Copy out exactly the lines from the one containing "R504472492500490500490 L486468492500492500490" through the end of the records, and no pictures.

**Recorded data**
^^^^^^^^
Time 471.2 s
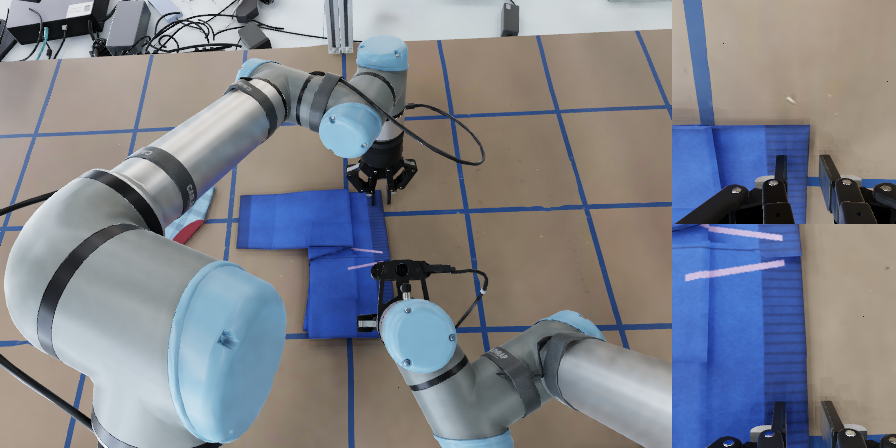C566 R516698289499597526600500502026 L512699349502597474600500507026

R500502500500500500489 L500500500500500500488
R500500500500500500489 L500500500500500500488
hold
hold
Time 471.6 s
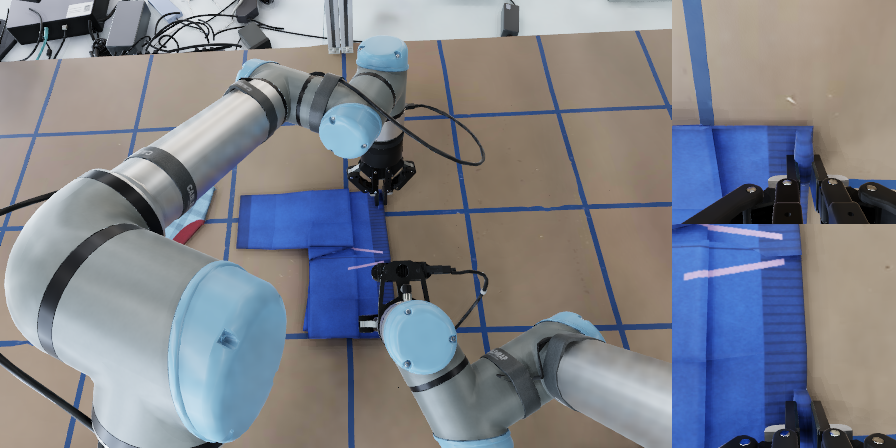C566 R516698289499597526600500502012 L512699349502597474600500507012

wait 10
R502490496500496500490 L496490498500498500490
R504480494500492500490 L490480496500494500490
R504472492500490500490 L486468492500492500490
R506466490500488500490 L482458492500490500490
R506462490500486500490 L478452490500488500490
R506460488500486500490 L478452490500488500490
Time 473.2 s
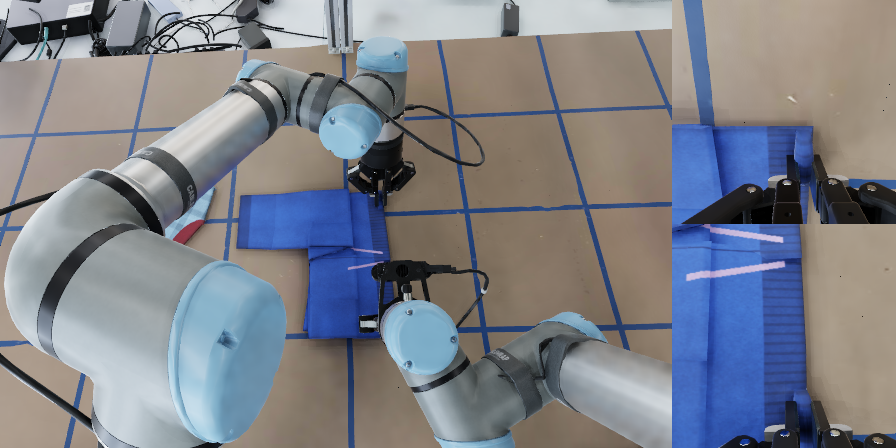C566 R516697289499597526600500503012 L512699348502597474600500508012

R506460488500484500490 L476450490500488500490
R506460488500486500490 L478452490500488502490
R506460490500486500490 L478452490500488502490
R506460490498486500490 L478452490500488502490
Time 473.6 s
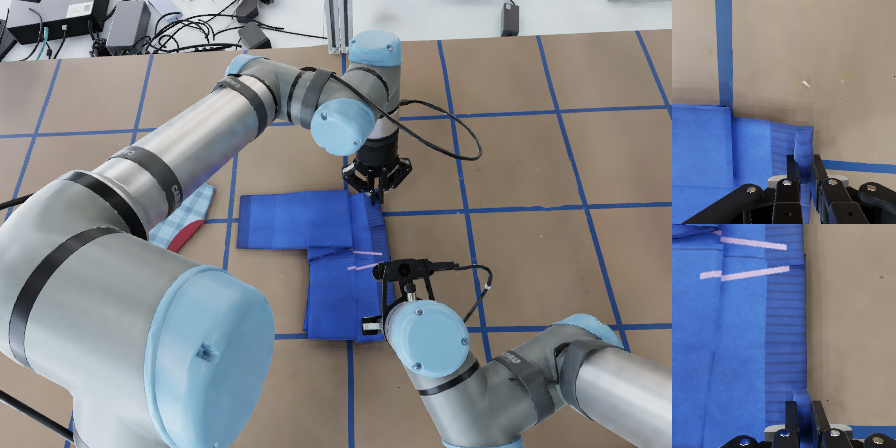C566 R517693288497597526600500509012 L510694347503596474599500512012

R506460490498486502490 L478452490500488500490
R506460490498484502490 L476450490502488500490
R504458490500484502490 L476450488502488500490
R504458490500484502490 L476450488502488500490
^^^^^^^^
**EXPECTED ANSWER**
R504472492500490500490 L486468492500492500490
R506466490500488500490 L482458492500490500490
R506462490500486500490 L478452490500488500490
R506460488500486500490 L478452490500488500490
Time 473.2 s
C566 R516697289499597526600500503012 L512699348502597474600500508012

R506460488500484500490 L476450490500488500490
R506460488500486500490 L478452490500488502490
R506460490500486500490 L478452490500488502490
R506460490498486500490 L478452490500488502490
Time 473.6 s
C566 R517693288497597526600500509012 L510694347503596474599500512012

R506460490498486502490 L478452490500488500490
R506460490498484502490 L476450490502488500490
R504458490500484502490 L476450488502488500490
R504458490500484502490 L476450488502488500490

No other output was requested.